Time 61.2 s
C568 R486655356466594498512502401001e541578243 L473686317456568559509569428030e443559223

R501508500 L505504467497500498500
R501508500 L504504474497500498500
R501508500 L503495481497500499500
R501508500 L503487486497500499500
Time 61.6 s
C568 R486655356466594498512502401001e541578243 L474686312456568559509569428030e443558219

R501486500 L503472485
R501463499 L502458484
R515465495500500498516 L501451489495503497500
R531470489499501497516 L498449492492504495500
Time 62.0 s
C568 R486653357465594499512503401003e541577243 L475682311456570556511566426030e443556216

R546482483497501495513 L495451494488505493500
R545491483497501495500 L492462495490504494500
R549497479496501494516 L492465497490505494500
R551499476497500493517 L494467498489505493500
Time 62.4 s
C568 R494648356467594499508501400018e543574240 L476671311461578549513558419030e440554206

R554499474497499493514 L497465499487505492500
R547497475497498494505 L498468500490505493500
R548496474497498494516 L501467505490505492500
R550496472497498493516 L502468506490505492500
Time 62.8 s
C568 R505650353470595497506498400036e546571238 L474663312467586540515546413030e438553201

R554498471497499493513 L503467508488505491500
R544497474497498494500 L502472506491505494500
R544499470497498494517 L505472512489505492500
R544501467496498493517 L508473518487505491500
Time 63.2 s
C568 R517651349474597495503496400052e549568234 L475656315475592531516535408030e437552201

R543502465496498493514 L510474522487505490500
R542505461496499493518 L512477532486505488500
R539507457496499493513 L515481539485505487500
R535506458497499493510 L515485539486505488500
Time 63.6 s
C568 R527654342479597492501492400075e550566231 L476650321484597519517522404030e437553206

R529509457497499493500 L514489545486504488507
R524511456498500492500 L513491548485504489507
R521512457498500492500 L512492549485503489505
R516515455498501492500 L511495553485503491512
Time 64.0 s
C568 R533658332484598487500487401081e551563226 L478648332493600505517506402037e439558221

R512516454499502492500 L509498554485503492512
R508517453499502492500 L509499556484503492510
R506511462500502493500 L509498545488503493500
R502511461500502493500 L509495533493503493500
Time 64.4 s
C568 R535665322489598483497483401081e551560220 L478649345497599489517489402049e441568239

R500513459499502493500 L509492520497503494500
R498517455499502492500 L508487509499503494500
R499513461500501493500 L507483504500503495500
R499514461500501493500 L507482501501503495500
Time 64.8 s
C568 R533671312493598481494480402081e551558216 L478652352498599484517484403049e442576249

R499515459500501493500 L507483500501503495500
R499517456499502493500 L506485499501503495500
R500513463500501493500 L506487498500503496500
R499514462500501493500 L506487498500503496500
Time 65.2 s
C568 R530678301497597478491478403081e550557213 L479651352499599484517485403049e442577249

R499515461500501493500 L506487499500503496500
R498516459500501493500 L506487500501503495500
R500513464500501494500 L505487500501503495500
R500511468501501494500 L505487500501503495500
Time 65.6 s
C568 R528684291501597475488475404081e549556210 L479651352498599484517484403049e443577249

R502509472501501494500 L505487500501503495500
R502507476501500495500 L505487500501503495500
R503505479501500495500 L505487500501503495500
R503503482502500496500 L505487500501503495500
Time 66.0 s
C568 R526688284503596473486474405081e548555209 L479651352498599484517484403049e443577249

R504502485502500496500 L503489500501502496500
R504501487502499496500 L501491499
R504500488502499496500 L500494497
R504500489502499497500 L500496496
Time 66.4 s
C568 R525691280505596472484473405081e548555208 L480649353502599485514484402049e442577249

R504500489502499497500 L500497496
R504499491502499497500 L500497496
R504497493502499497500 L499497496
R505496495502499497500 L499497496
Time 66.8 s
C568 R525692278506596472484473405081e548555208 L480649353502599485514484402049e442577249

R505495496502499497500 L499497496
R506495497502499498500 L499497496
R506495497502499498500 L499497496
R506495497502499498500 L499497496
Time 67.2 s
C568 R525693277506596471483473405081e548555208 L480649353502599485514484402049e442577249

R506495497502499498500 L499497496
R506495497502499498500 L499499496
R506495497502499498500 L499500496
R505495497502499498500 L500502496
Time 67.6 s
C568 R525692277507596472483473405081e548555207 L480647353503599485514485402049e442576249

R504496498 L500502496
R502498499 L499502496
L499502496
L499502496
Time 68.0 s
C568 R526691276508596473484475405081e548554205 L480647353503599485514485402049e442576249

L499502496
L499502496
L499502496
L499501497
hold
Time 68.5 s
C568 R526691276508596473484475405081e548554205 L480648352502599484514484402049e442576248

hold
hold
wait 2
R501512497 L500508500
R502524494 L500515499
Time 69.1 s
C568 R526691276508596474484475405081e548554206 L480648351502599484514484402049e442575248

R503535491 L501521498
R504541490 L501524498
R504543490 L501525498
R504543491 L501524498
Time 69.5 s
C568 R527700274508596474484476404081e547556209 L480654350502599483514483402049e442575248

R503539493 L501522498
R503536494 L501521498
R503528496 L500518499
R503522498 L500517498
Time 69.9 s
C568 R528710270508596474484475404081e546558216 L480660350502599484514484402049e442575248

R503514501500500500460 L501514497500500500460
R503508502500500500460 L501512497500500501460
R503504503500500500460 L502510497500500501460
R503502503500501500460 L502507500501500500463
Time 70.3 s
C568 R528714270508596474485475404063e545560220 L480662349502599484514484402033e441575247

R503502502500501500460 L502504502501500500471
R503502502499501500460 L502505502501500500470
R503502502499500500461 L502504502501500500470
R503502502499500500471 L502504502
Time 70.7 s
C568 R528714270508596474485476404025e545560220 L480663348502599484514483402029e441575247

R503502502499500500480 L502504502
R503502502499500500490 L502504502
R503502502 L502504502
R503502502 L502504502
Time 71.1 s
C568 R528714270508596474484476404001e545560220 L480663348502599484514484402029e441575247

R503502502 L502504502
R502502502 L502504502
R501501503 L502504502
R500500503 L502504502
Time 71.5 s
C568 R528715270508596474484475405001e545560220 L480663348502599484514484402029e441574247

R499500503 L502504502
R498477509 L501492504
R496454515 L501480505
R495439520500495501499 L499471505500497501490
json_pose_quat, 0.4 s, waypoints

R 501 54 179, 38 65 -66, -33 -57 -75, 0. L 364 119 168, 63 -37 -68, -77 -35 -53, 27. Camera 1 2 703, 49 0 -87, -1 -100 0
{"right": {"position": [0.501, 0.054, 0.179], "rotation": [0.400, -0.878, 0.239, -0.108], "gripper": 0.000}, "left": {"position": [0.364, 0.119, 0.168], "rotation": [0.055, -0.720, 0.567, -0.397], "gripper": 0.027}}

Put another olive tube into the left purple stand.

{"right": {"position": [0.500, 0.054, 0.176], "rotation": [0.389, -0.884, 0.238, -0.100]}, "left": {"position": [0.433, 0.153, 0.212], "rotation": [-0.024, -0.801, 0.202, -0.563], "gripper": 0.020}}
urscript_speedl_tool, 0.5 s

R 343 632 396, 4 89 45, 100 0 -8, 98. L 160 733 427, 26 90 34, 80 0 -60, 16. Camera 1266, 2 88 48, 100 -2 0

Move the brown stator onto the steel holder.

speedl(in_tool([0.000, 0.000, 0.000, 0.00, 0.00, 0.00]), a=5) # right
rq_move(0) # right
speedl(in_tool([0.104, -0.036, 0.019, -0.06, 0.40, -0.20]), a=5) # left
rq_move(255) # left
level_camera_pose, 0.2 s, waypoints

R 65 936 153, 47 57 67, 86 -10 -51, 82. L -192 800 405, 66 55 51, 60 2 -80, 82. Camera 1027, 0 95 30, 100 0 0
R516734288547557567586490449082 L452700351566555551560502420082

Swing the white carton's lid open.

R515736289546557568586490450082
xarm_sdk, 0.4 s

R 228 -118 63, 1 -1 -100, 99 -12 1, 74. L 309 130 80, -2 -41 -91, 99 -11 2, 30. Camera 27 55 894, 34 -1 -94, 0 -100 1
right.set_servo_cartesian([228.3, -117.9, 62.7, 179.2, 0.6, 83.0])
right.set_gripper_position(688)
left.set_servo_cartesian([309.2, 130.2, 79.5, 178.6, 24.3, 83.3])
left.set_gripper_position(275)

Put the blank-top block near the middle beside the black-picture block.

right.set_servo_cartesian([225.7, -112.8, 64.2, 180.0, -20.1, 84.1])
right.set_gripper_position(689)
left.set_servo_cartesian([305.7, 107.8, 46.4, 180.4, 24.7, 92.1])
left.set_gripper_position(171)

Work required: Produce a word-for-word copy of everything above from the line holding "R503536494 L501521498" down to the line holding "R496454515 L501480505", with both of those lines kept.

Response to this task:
R503536494 L501521498
R503528496 L500518499
R503522498 L500517498
Time 69.9 s
C568 R528710270508596474484475404081e546558216 L480660350502599484514484402049e442575248

R503514501500500500460 L501514497500500500460
R503508502500500500460 L501512497500500501460
R503504503500500500460 L502510497500500501460
R503502503500501500460 L502507500501500500463
Time 70.3 s
C568 R528714270508596474485475404063e545560220 L480662349502599484514484402033e441575247

R503502502500501500460 L502504502501500500471
R503502502499501500460 L502505502501500500470
R503502502499500500461 L502504502501500500470
R503502502499500500471 L502504502
Time 70.7 s
C568 R528714270508596474485476404025e545560220 L480663348502599484514483402029e441575247

R503502502499500500480 L502504502
R503502502499500500490 L502504502
R503502502 L502504502
R503502502 L502504502
Time 71.1 s
C568 R528714270508596474484476404001e545560220 L480663348502599484514484402029e441575247

R503502502 L502504502
R502502502 L502504502
R501501503 L502504502
R500500503 L502504502
Time 71.5 s
C568 R528715270508596474484475405001e545560220 L480663348502599484514484402029e441574247

R499500503 L502504502
R498477509 L501492504
R496454515 L501480505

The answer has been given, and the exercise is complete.